We can use Kapacitor's queryFlux node to use our Flux query inside a batch task.

var name = 'Certificate-renewal-check'

var id = name

var crit = 60

var message = '{{ .ID }}:  Certificate renewal threshold for {{ index .Tags "domain" }} on {{ index .Tags "host" }} is {{.Level}}'

var data = batch
      |queryFlux('''
            from(bucket: "telegraf/autogen")
            |> range(start: -65d)
            |> filter(fn: (r) => r._measurement == "certbot_renewal")
            |> filter(fn: (r) => r._field == "renewed_count")
            |> filter(fn: (r) => r.domain != "all")
            |> group(columns: ["domain","host"])
            |> aggregateWindow(every: 1d, fn: sum, createEmpty: true)
            |> fill(value: 0.0)
            |> stateDuration(fn: (r) => r._value < 1, unit: 1d)
            |> last()
      ''')
      .period(65d)
      // Check every 15 minutes (allows for fast recovery emails)
      .every(15m)
    |eval(lambda: "stateDuration")
        .as('value')

var trigger = data
    |alert()
        .crit(lambda: "value" >= crit)
        .message(message)
        .id(id)
        .idTag('alertID')
        .levelTag('level')
        .messageField('message')
        .durationField('duration')
        .details(message)
        .stateChangesOnly()
        .email()
        .to('notifications@example.invalid')

Here, we're using a critical threshold of 61 even though we're targetting 62 days. This is because of the way that the values from stateDuration flow:

Day of renewal: -1.00 (the predicate r._value < 1 didn't evaluate true)
Day after renewal: 0.00 (the predicate evaluated true, but it hasn't been a full day yet)
Next day: 1.00 (yesterday was the first full day)
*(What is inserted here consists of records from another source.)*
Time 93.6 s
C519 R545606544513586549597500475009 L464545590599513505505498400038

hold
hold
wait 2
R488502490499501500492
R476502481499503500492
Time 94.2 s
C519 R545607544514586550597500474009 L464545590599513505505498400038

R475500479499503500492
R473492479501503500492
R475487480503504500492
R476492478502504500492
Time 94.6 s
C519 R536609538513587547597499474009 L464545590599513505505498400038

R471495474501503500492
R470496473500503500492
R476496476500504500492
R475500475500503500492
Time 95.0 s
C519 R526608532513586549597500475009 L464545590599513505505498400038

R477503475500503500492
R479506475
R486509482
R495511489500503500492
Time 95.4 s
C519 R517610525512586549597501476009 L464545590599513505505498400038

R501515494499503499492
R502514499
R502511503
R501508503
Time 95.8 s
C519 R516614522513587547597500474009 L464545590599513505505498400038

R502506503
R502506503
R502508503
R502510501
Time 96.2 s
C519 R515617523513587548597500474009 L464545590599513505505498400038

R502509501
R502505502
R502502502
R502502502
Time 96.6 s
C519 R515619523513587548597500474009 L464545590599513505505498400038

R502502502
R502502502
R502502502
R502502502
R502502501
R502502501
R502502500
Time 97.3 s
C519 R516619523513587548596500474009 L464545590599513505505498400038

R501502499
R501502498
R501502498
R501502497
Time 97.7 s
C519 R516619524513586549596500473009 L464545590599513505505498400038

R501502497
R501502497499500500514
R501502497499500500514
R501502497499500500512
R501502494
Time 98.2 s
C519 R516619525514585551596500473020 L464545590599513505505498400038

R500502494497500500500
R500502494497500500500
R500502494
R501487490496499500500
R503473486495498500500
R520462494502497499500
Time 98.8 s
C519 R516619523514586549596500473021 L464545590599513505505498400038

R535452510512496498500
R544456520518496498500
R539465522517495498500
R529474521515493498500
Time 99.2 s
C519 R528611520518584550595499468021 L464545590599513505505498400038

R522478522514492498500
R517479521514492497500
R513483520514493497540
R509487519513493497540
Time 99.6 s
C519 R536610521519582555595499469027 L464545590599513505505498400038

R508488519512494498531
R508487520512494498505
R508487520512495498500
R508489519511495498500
Therefore, on day 62, the value of stateDuration would be 60.

Note: We could have implemented a similar check using Kapacitor's stateDuration node, but I prefer to have a common query between dashboard graphs and alerting as it reduces the risk of confusion when troubleshooting.

When a domain breaches the threshold, a notification email is sent

domain tipped past threshold

And, if a subsequent renewal occurs (because we fixed the issue) we get a recovery email

domain recovered

No email will be sent for a certificate that's only just been issued, nor for one which correctly renews within our 62 day threshold.

The recovery email is the reason that we configured the task to run every 15 minutes: it ensures that state is rechecked regularly so that recovery notifications appear within a sensible timeframe. If you're not concerned about that, then the task could instead be configured to run every few hours, or even daily.

Conclusion

We've probably all been burnt, at least once, by certbot failing to renew for some reason.

Traditionally, monitoring might watch for certificates that are within 2 weeks of expiry, but this can be too short for larger deployments or exceptionally busy periods. Even where that's not the case, there's an inherent risk involved in relying on a single health-check, as failures in the check might lead to false negatives.

It's trivial, however, to create and install a certbot hook that'll report every certificate renewal into InfluxDB, allowing alerting via tasks or Kapacitor if a renewal doesn't occur within an expected timeframe.